Par exemple un milliardaire de 70 ans, n'aurait plus besoin que d'une habitation et d'une somme d'argent estimable facilement, le reste serait donné aux bonnes oeuvres.



Evidemment ce genre d'opération comporte le risque de voir cet argent mal utilisé, et de plus il faut que la loi soit internationale pour éviter les fuites par la peur de la pauvreté pour soi-même.



En plus il faudrait calibrer les prix sur toute la planète pour éviter l'inflation, ce qui rendrait inutile l'opération. Cette idée n'étant pas sans rappeler le communisme, et les esprits étant bloqués à la prononciation de ce mot, ce ne serait pas facile quoi que moins difficile qu'à une époque où l'nformatique n'existait pas.



Et de toutes manière pour le communisme aussi, le problème n'était pas le système mais la moralité des humains, perfectibles par nécessité d'apprendre.



Ou alors une autre idée : de façon plus globale on peut mettre toutes les richesses privées en un seul lieu public, chacun serait dépouillé de Tout, mais en contrepartie chacun serait rémunéré de façon égale relativement à leur environnement monétaire.

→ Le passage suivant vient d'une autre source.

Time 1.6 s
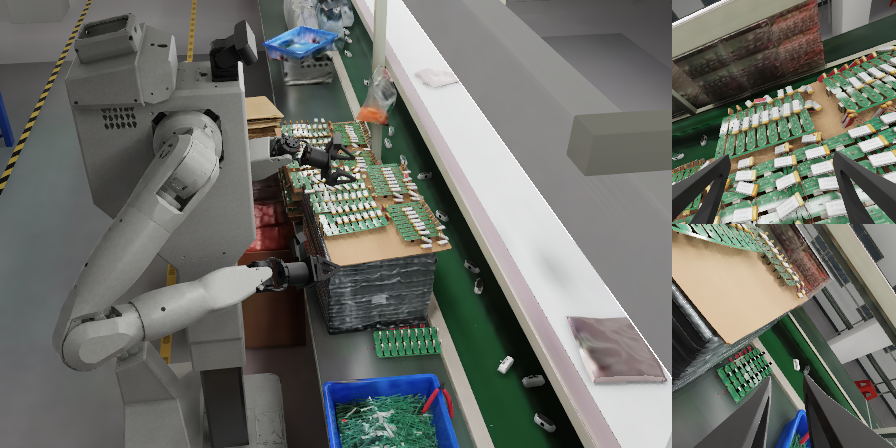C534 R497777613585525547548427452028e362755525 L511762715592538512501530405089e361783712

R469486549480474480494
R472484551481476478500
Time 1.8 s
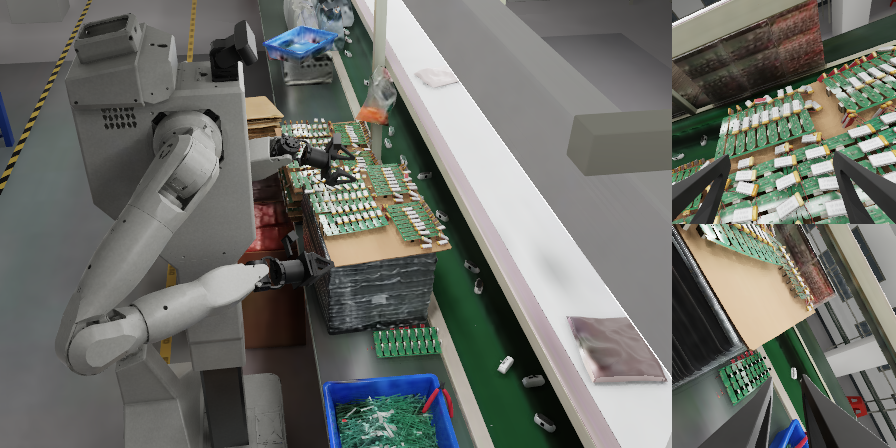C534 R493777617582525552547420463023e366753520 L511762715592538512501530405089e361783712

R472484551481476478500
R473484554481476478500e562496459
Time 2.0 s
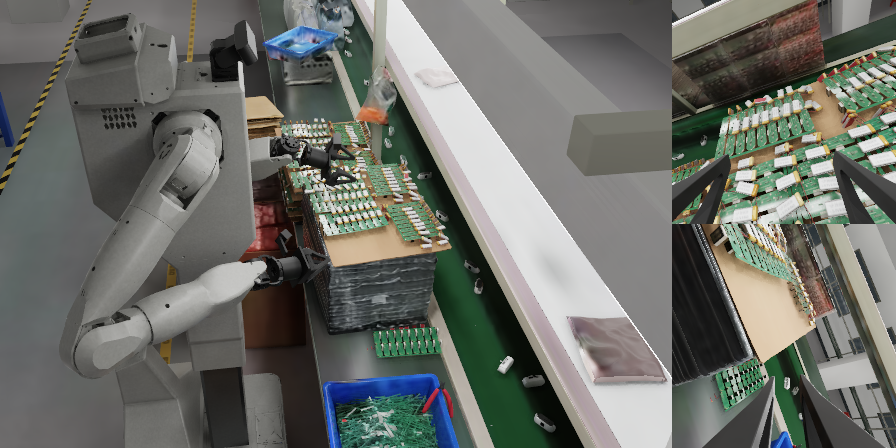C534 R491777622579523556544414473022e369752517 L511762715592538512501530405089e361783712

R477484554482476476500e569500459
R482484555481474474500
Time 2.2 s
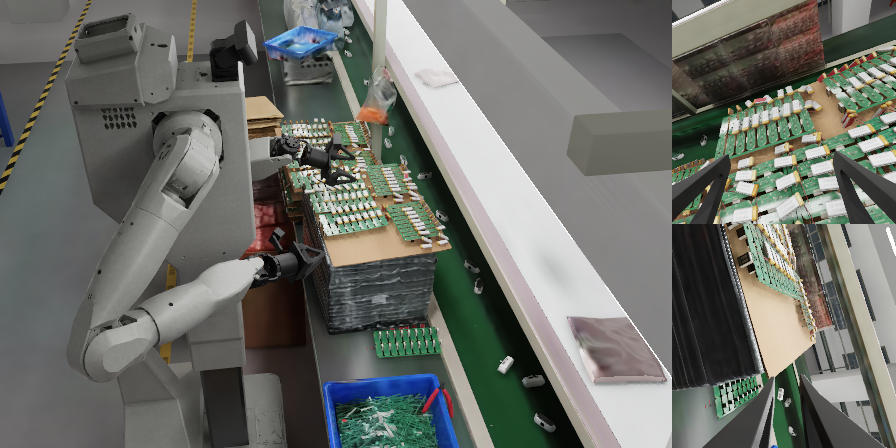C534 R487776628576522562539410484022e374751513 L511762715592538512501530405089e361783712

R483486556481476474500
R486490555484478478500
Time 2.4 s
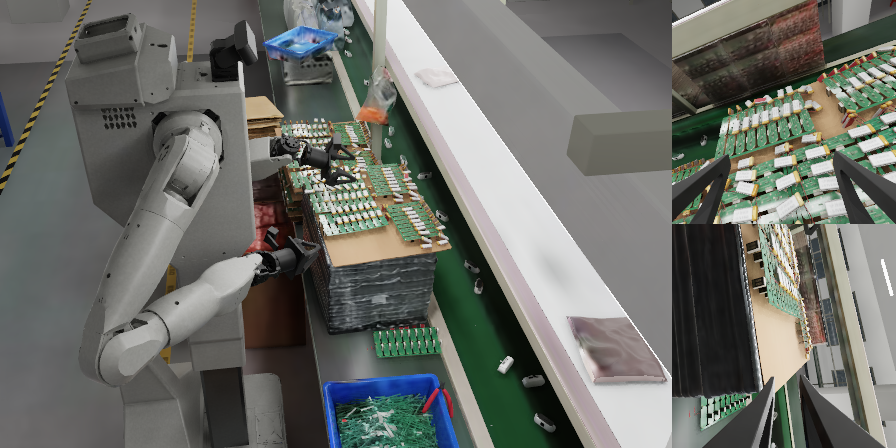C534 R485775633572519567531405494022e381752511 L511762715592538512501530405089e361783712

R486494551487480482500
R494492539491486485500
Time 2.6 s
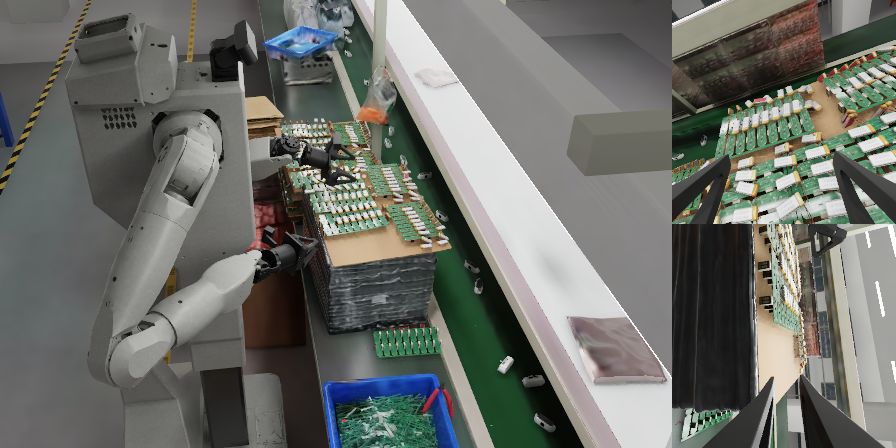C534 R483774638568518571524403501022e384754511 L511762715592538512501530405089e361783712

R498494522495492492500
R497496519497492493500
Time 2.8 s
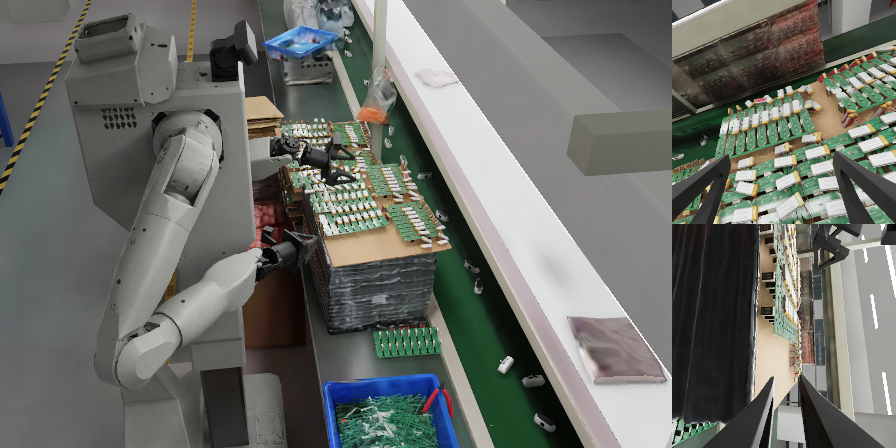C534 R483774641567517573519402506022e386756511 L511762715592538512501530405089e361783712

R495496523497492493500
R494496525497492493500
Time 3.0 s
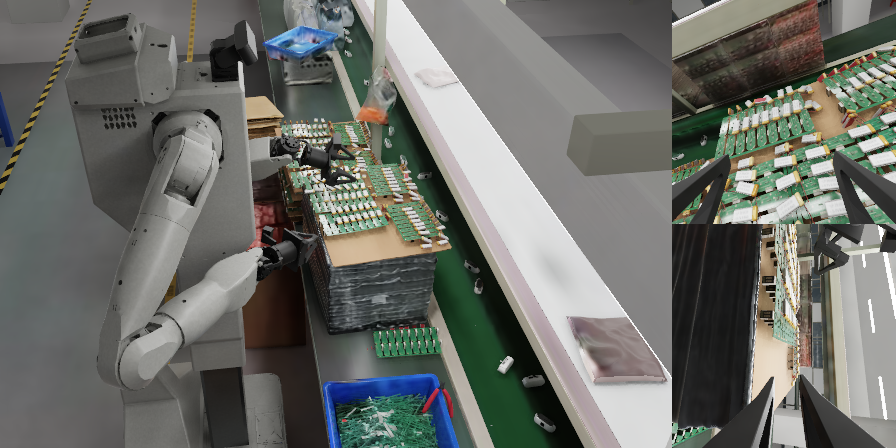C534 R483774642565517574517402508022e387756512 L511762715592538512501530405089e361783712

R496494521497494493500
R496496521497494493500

Mais bon ce ne sont que des idées intermédiaires, qui ne feraient que retarder l'inéluctable et fatidiquement bénéfique soulèvement de la conscience populaire que la nécessité pousserait à se rassemble pour prendre en main eux-mêmes leur propre destin, et créer un système plus juste.

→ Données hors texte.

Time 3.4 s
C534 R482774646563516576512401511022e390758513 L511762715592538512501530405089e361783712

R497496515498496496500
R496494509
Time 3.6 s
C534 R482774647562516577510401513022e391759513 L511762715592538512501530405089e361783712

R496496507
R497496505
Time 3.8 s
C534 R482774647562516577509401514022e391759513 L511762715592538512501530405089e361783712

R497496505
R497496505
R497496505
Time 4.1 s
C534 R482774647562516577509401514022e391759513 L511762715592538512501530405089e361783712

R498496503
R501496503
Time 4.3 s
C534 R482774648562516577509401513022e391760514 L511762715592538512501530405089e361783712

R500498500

Certainement, les idées citées auraient lieu d'être, mais elles seraient mieux appropriées si c'était au sein d'un monde entièrement rénové, ayant abandonné la bourse, le capitalisme, les banques, les finances, la publicité, remplacé tout le commerce par une fédération commerciale dont le but est d'assurer le transport de l'information commerciale.



Ce même système informatique assurerait la répartition des tâches professionnelles, mais tout en se basant de façon algorithmique (composée mathématiquement) entre deux contradictions que sont les besoins du système en ressources humaines et les désirs et compétences de chacun.



Un tel système, aurait pour prérogative d'évaluer ce dont les humains ont besoin, que ce soit au niveau matériel ou au niveau psychosocial ; si par exemple la moitié des humains deviennent artistes ou bien religieux, dans ce cas le système aurait pour prérogative de les faire vivre, plutôt que de se faire vivre lui-même en tant que "système".



On en revient pour ainsi dire à ce fameux aristotélicisme, qui interdit de telles contradictions et impose des choix, tout en permettant la survie de celui qui impose les choix et la destruction de ceux qui choisissent, quels que soient leurs choix.



Le fondement de l'erreur paradigmatique est précisément celle qui donne naissance à l'idée de survie du système et non survie des humains (création d'un macro-virus), cette erreur consiste à conférer une définition et ne plus jamais avoir à refaire le travail intellectuel qui a donné lieu à cette définition.

Ce serait donc un système fondé sur la souplesse et l'évolution, un système fondé sur la recherche d'un équilibre impossible théoriquement mais dont on peut s'approcher perpétuellement.

Exactement le contraire du capitalisme (système théoriquement viable mais menant à la destruction globale).